When I talked with the men about the effect of our group in their lives, they agreed that the negative consequences of childhood trauma and abuse may remain for the rest of a person’s life. Although there may be some individuals who can shrug off dramatic childhood experiences, for most the trauma can drive a person off of the life path they might have chosen. We agreed that it is hard to heal oneself from childhood sexual and physical trauma, and most need the help of others to move from victim to survivor. We also agreed on how hard it is for men to talk about sexual abuse, but that healing can begin at any time, and though scars may remain, childhood trauma can be treated and healed, even if imperfectly.
Some men and women have criticized the men’s group for going on for so long. The group disagrees. They no longer see themselves as a trauma recovery group; that's how they began, but they have morphed into a supportive group of very good, very close friends.

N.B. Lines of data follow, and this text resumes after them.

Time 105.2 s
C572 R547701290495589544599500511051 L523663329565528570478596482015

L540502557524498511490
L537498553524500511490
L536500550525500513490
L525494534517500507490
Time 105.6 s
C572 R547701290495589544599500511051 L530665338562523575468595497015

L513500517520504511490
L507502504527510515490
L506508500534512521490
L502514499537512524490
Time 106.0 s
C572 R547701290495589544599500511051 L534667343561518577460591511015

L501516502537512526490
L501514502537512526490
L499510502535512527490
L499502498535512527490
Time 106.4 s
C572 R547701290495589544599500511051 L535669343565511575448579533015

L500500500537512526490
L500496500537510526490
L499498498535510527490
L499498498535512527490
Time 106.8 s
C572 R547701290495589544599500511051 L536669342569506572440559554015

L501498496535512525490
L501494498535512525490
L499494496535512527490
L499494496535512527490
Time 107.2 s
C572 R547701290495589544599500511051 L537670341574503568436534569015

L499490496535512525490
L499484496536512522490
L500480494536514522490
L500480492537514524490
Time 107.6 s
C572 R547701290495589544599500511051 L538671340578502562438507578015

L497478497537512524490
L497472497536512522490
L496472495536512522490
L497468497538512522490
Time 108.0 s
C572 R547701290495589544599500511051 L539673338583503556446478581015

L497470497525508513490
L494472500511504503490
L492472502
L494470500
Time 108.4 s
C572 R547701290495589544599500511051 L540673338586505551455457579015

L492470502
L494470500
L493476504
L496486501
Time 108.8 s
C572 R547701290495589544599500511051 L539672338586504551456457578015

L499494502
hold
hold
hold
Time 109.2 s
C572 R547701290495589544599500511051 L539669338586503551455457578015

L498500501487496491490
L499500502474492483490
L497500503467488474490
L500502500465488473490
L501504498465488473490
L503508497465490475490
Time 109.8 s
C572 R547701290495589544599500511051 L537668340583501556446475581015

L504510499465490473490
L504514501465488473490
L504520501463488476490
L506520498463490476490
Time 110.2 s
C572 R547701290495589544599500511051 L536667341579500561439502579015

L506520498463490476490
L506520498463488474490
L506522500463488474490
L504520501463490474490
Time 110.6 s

Each member has other men friends; some have just a few, and others have many, but the friendship in the group is special.
Fred, a recently retired carpenter and cabinet maker, relentlessly pursues his hobby of climbing mountains, summer and winter. He climbs with several old buddies, some of whom were his friends before he joined the group. He has been teased by these friends since childhood, and the teasing often continues as this 60-year-old man makes his way through winter snowdrifts on mountain trails with these friends. When he challenges their insults they stop, but only for a while, because they are built into the nature of their relationships.
Men in the group have observed that when men get together without women present it is common for old friends to insult each other, while laughing and making light of it. Some men may, if challenged, explain that this is because they are best friends and love each other. But there is no teasing in this group. Two of the current members reiterate to the others periodically that the no sarcasm rule has made self-exposure safer from the first time the group met.
One day, Chuck, a founding member of the group, talked about the regular poker game he has with colleagues from his office. They order beer and pizza, play cards, tell stories, and have a good time. Tim asked why Chuck continued in our group, since he had so much male support from his poker friends. Chuck said, “Are you kidding? If I brought up the kind of things we talk about here the guys would be embarrassed. They’d make a big joke of it. Yes, we’re friends, but we get together to tell jokes, drink beer, play cards — we keep it light, and tell fish stories.”
In recent years society has learned how common it is for girls to be sexually abused. Such abuse is no longer routinely brushed aside, and nearly everyone agrees that it is important to provide treatment and support. Data from RAINN, the Rape, Abuse & Incest National Network, shows that 1 in 9 girls and 1 in 53 boys under the age of 18 experience sexual abuse or assault at the hands of an adult.3 Looking at it another way, 82% of all victims under 18 are female. That means that 18% - about one in five - are boys. 100% of these children deserve treatment and support.